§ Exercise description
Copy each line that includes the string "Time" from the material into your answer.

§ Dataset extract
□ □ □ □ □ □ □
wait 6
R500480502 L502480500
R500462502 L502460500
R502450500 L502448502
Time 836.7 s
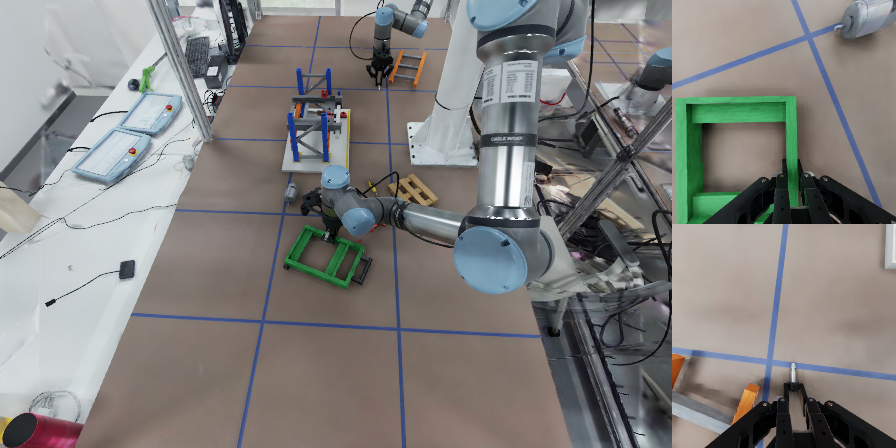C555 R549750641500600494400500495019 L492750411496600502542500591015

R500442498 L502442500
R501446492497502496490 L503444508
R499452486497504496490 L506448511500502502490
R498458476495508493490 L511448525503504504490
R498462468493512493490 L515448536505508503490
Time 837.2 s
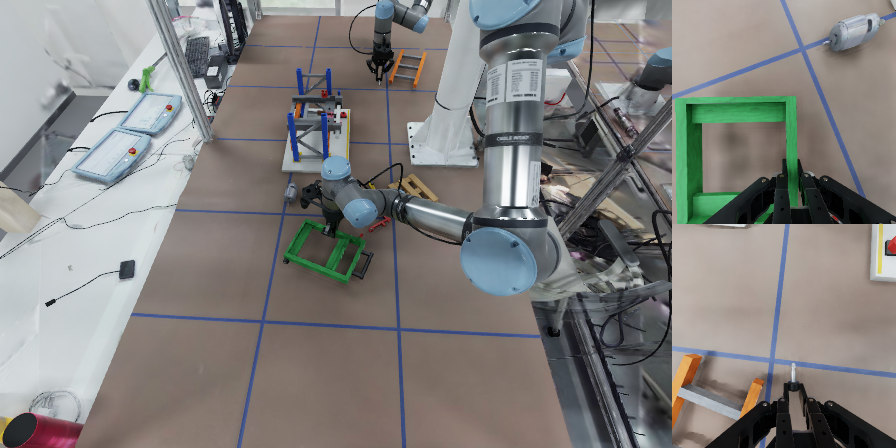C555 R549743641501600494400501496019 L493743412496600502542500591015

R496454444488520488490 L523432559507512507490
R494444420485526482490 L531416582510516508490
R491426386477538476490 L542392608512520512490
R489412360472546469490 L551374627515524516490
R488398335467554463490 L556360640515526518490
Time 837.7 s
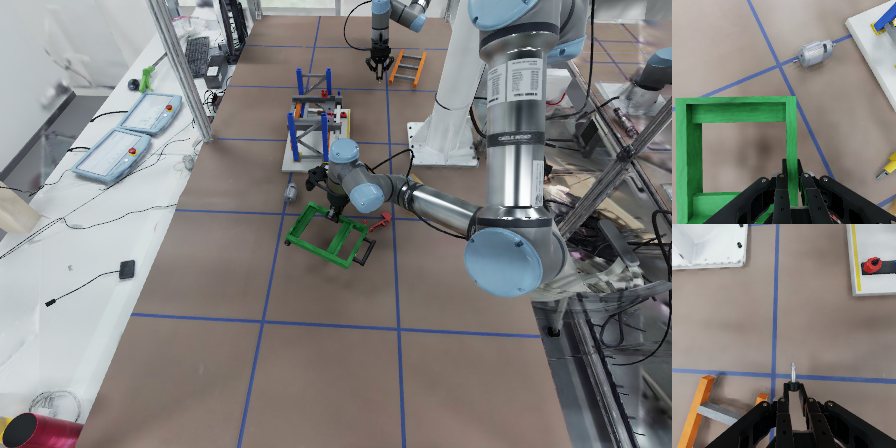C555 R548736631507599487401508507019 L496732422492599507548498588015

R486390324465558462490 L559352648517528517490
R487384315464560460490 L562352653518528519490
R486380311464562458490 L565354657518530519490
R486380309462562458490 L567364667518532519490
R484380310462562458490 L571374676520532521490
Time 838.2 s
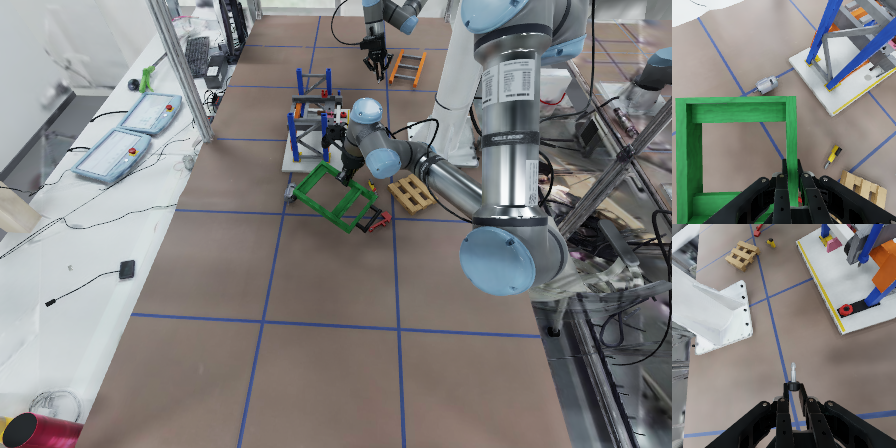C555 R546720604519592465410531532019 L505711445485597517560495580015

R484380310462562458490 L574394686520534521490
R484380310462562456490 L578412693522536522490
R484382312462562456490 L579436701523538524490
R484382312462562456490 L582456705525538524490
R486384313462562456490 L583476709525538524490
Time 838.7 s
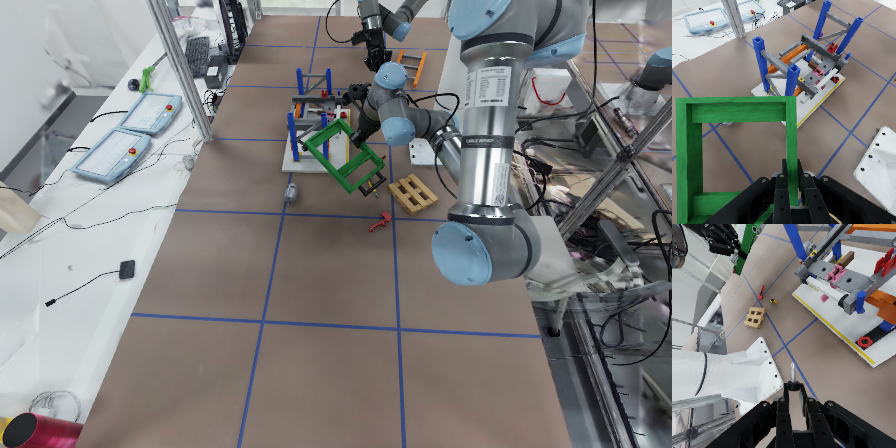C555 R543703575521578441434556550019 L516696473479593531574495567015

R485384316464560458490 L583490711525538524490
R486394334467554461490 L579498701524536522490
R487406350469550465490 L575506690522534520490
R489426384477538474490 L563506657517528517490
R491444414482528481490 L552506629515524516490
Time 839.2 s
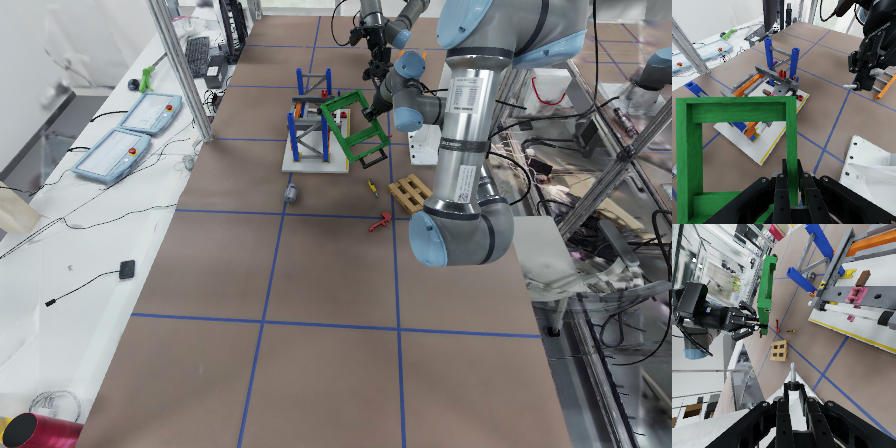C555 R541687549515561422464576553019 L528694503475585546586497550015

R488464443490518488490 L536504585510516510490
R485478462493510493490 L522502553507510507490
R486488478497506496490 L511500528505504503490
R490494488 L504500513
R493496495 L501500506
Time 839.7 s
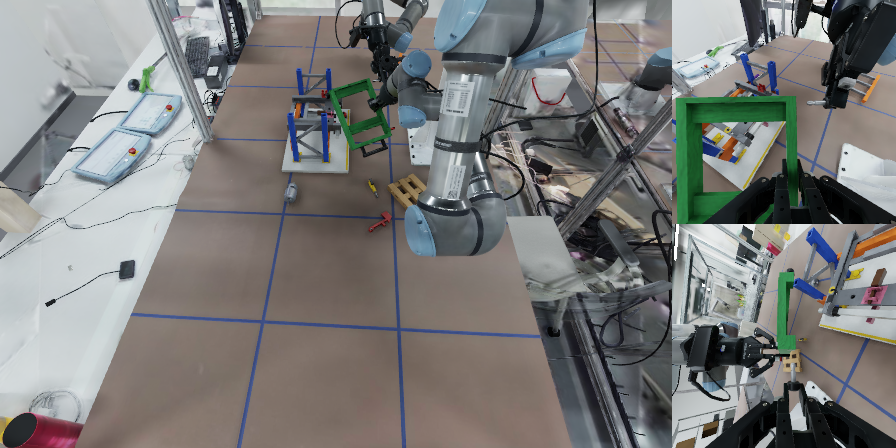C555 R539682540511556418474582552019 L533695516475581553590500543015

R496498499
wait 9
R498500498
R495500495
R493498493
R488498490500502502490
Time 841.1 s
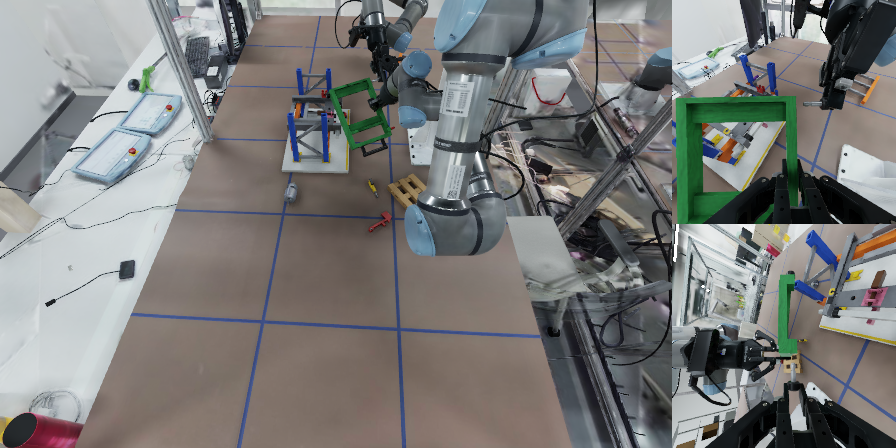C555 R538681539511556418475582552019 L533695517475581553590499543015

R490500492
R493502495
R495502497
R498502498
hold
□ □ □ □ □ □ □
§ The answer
Time 836.7 s
Time 837.2 s
Time 837.7 s
Time 838.2 s
Time 838.7 s
Time 839.2 s
Time 839.7 s
Time 841.1 s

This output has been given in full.